Since the data is likely to exhibit at least some inconsistencies, the MLP decoder has to be tolerant of these. The aforementioned random upscaling and downscaling helps this component to become more robust to abstract differences between the planes, pulling all the data into a coherent representation.
One useful feature of having control over the training data (i.e., not having to rely on unbalanced, web-scraped datasets of real people, such as LAION or ImageNet), is that the resulting trained systems exhibit genuine diversity, and are capable of creating truly diverse representations.
The opposite of this is memorization, where the data is either too scant or too similar to provide the system with enough choices to generate diverse output, and where, instead, it will tend to repeat the data that it knows about.

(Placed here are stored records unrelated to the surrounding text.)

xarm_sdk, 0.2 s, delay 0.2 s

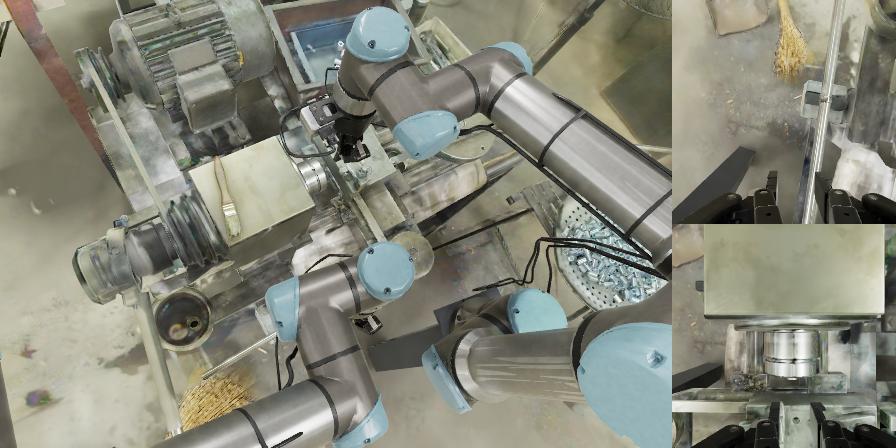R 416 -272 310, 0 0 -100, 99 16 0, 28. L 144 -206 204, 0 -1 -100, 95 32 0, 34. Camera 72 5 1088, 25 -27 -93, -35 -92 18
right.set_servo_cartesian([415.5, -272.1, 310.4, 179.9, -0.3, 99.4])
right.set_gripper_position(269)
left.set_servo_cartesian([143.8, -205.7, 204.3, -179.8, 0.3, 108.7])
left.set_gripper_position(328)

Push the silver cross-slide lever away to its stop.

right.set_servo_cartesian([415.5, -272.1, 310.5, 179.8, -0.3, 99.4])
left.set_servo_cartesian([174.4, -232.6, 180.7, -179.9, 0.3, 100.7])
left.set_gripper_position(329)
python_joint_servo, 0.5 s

The RODIN researchers have tested this capacity by generating the ‘nearest neighbors’ for a series of avatars (seen in the image below). If the system had become subject to memorization (a form of overfitting), the adjacent images to the avatars would be ‘variations’ on them; but as we can see, the nearest neighbors are very diverse indeed:
CLIP, CFG and Editability
To allow the end-user to make text-based adjustments to generations, the researchers have used OpenAI’s CLIP (Contrastive Language-Image Pre-training) system. CLIP equates images and derived features with related text, so that it’s possible to use natural language to create or alter images.

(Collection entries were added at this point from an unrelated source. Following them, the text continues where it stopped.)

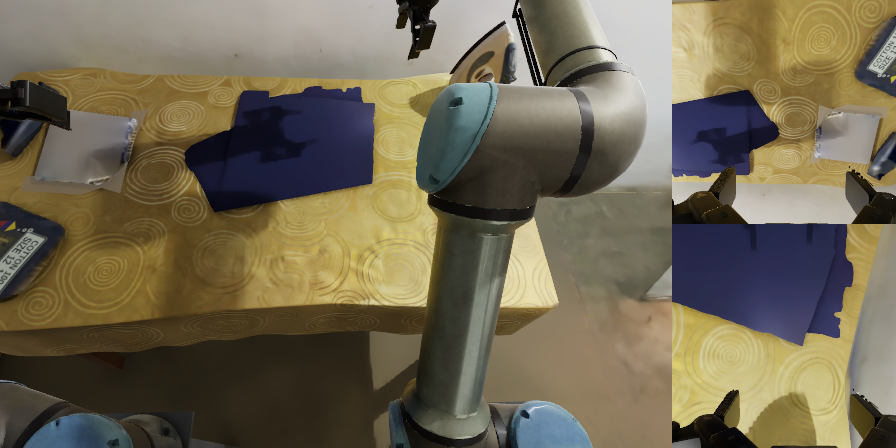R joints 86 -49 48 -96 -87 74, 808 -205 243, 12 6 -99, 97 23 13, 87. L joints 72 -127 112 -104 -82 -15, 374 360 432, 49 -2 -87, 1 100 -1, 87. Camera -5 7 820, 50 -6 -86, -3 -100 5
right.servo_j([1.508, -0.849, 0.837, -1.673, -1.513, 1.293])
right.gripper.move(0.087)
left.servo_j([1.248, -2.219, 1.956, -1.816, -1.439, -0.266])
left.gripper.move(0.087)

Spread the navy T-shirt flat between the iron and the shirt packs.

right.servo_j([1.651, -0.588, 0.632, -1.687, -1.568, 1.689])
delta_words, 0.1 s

The same mechanism allows RODIN to create avatars out of thin air by simple description:
The CLIP encoder used is ‘frozen’, which means that it will render decisions that are unaffected by its position in workflows that may be gaining information from new data, but rather provides a fixed outcome based on its own prior training. Used centrally in OpenAI’s DALL-E 2, CLIP is a core feature in latent diffusion models.
CFG allows the user to boost the fidelity of the generative system by forcing it to adhere to the user’s text prompts, and restricting its ability to freely interpret the submitted text. The flipside of this useful feature is that as the amount of CFG is increased, the quality of the output is likely to become more taut, stylized, or even to begin to tear and notably degrade (see our article on full-body deepfakes for examples). Used with restraint, however, CFG allows the user to strike a balance between accuracy of interpretation (i.e., fidelity to the prompt) and authenticity of the result.

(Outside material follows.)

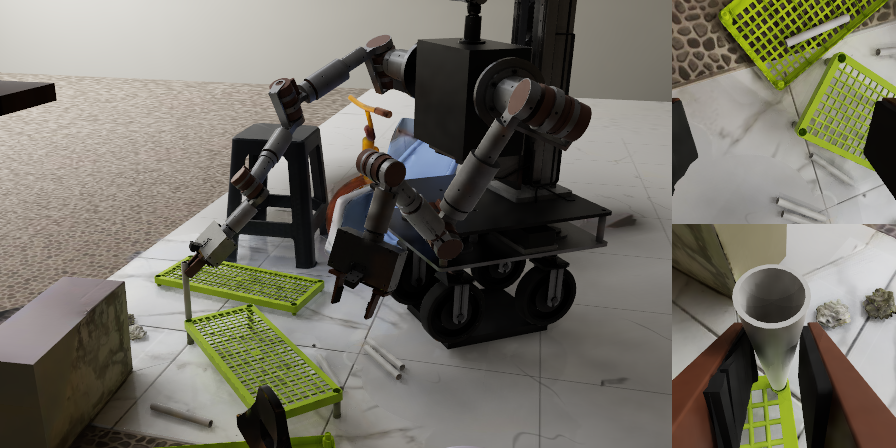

In a qualitative ablation study test, the RODIN researchers found that removing CFG had a deleterious effect on output:
The diffusion model used by RODIN makes use of the U-Net model employed in OpenAI’s Guided Diffusion research. The diffusion model was trained with the AdamW optimizer at a batch size of 48 and a learning rate of 5-e5, while the upsampling diffusion model was trained similarly, but on a batch size of 16.
The base diffusion model used 1,000 steps (i.e., the number of times that it iterates over the training data), while the upsampling model used 100 steps, with a linear noise schedule.
For inference, both models used 100 diffusion steps (somewhere between 75-150 is a common range for inference). All the tests were performed on NVIDIA Tesla V100 GPUs with 32G of VRAM.